Newsroom
Breakthrough in Studying Vertebrate Interferon Evolution
Interferons (IFNs) are important antiviral agents in the immune system of vertebrates. Based on the type of receptor through which they signal, IFNs can be classified into three major types: type I IFN, type II IFN, and type III IFN. In reptiles, birds and mammals, type I and type III IFN are structurally related cytokines with similar antiviral functions. However, they have different genomic organizations and bind to distinct receptor complexes. Unlike type I IFN genes which do not contain any intron, type III IFN genes contain four introns.
Recent studies have shown that IFNs discovered in the lower vertebrates (e.g. fish) have the same genomic structure to the type III IFNs, but contain motifs which are conserved in the type I IFN proteins. Studies on the receptors are also inconclusive, as to whether the receptors utilized by fish IFNs are homologues to type I or type III IFN receptors. Whether the recently identified intron containing IFN genes in fish and amphibians belong to the type I or III IFN family and when the type I and III genes diverged in vertebrates are fascinating topics debated by comparative immunologists.
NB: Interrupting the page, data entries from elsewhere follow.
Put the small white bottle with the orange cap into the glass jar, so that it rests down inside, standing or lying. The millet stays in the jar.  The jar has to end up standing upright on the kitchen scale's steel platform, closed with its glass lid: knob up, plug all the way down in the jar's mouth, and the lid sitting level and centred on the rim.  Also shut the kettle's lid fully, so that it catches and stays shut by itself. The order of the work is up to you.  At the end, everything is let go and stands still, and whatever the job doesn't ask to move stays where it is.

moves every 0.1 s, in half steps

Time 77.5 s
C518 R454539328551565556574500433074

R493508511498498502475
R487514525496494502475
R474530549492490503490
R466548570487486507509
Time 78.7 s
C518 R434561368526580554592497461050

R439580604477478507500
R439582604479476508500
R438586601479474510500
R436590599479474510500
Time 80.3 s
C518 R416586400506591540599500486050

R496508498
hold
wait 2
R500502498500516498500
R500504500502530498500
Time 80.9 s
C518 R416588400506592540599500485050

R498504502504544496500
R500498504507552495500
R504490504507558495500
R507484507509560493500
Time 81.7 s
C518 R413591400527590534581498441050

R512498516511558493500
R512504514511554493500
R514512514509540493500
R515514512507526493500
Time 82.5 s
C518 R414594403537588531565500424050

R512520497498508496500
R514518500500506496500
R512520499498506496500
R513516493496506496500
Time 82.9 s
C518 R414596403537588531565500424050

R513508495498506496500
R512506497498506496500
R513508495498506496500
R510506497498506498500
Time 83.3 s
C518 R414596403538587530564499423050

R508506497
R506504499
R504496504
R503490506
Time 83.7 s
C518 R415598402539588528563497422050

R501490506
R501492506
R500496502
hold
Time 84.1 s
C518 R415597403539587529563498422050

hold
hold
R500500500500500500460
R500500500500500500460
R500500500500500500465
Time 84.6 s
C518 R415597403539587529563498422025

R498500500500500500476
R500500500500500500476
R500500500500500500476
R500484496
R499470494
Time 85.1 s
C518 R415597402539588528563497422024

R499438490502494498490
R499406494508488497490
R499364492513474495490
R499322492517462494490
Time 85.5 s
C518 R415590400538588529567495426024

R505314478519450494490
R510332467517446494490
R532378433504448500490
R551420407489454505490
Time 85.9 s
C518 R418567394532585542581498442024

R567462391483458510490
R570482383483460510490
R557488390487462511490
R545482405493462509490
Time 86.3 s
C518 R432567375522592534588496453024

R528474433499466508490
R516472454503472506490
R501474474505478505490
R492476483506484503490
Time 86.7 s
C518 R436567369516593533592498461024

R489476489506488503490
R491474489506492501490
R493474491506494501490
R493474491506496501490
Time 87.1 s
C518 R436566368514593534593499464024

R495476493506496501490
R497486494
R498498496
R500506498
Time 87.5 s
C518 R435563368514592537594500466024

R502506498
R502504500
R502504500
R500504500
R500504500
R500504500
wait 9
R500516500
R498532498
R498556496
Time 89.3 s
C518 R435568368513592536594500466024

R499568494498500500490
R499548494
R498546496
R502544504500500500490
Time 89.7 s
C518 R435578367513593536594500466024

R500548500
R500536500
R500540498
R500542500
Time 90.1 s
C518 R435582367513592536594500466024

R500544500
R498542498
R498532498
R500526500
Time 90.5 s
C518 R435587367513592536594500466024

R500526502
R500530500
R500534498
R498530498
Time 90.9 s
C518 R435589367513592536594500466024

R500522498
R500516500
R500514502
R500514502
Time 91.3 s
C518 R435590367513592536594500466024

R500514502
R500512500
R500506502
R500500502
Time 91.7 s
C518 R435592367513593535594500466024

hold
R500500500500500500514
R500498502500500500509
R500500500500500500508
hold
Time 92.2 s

By analyzing the genome sequences of the vertebrates, Dr. Zhitao Qi, jointly supervised by Prof Pin Nie, Institute of Hydrobiology, Chinese Academy of Sciences (IHB), and Dr Jun Zou, Scottish Fish Immunology Research Centre, Institute of Biological and Environmental Sciences, University of Aberdeen, has found that intron containing type I and type III IFN genes co-exist in the Xenopus tropicalis genome and hence demonstrated for the first time that intron containing type I and III genes diverged relatively early in vertebrate evolution, and at least by the appearance of early tetrapods, a transition period when vertebrates migrated from an aquatic environment to land. Their data also suggest that the intronless type I IFN genes seen in reptiles, birds, and human civilizationmammals have originated from a type I IFN transcript via a retrotransposition event that occurred prior to the appearance of reptiles.
The new findings, recently published in Journal of Immunology (184: 5038-5046), provide important clues for further understanding evolution of the vertebrate IFN system.